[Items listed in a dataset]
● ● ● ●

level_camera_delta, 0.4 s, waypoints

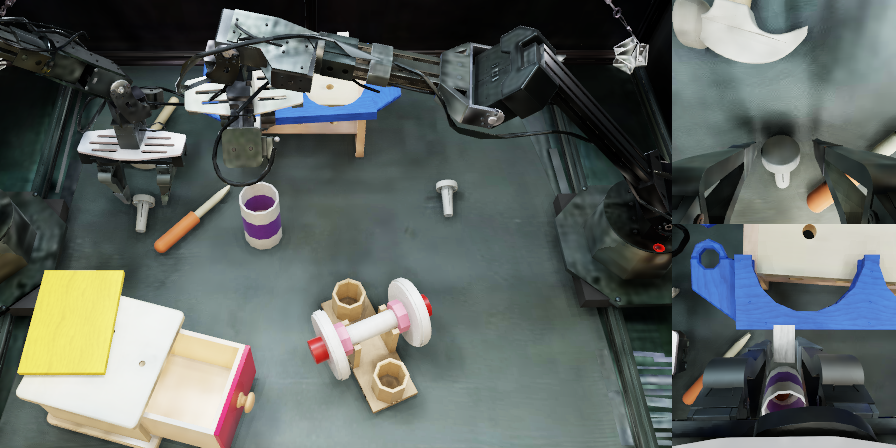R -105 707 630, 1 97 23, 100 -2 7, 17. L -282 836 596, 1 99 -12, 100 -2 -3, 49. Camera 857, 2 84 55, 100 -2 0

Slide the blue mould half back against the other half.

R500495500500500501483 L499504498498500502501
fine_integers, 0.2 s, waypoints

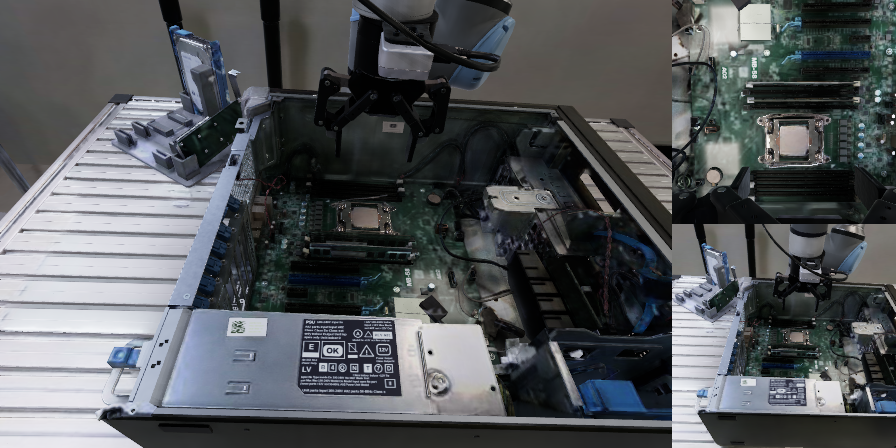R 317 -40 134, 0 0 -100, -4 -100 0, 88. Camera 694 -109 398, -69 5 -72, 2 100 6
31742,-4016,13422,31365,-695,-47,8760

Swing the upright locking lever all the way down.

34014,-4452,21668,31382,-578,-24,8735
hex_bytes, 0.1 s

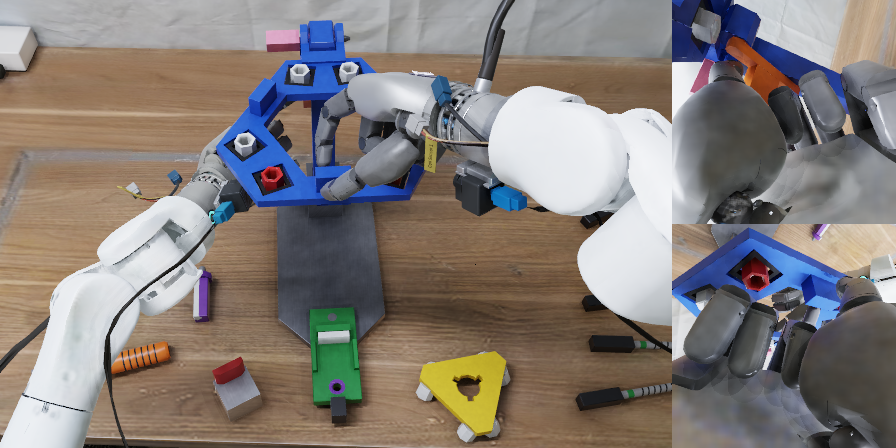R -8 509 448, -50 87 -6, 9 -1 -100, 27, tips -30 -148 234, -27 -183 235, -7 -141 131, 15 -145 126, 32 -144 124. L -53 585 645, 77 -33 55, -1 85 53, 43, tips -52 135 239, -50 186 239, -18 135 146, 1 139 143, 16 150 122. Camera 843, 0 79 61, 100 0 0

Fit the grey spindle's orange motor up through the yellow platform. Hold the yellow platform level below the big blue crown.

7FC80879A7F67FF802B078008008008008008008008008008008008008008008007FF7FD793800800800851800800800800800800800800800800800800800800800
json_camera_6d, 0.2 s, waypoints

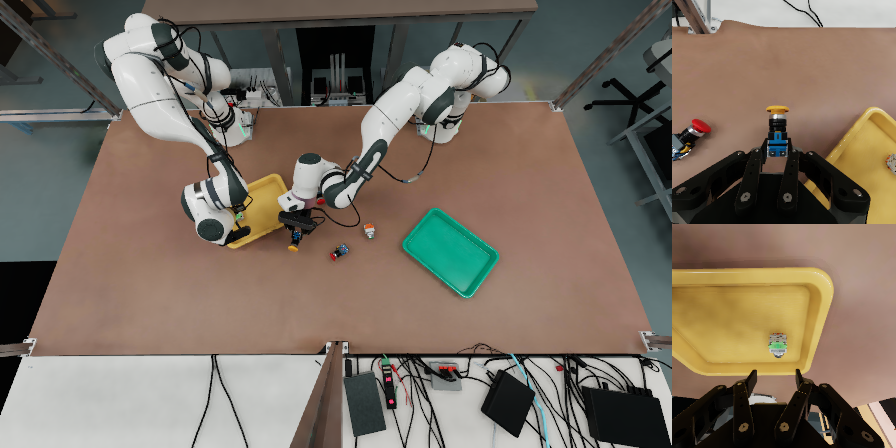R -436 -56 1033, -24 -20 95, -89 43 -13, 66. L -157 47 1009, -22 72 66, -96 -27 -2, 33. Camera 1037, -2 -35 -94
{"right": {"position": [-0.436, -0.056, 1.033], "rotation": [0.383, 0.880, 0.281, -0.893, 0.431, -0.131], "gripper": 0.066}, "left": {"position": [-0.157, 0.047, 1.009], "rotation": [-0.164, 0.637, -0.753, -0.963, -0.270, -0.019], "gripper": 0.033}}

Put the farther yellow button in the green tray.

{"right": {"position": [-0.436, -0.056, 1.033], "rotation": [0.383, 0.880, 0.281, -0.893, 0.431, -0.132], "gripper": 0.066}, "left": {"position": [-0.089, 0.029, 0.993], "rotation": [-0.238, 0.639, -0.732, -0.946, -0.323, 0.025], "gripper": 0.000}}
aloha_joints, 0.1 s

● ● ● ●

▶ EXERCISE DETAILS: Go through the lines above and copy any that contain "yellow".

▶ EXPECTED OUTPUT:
Fit the grey spindle's orange motor up through the yellow platform. Hold the yellow platform level below the big blue crown.
Put the farther yellow button in the green tray.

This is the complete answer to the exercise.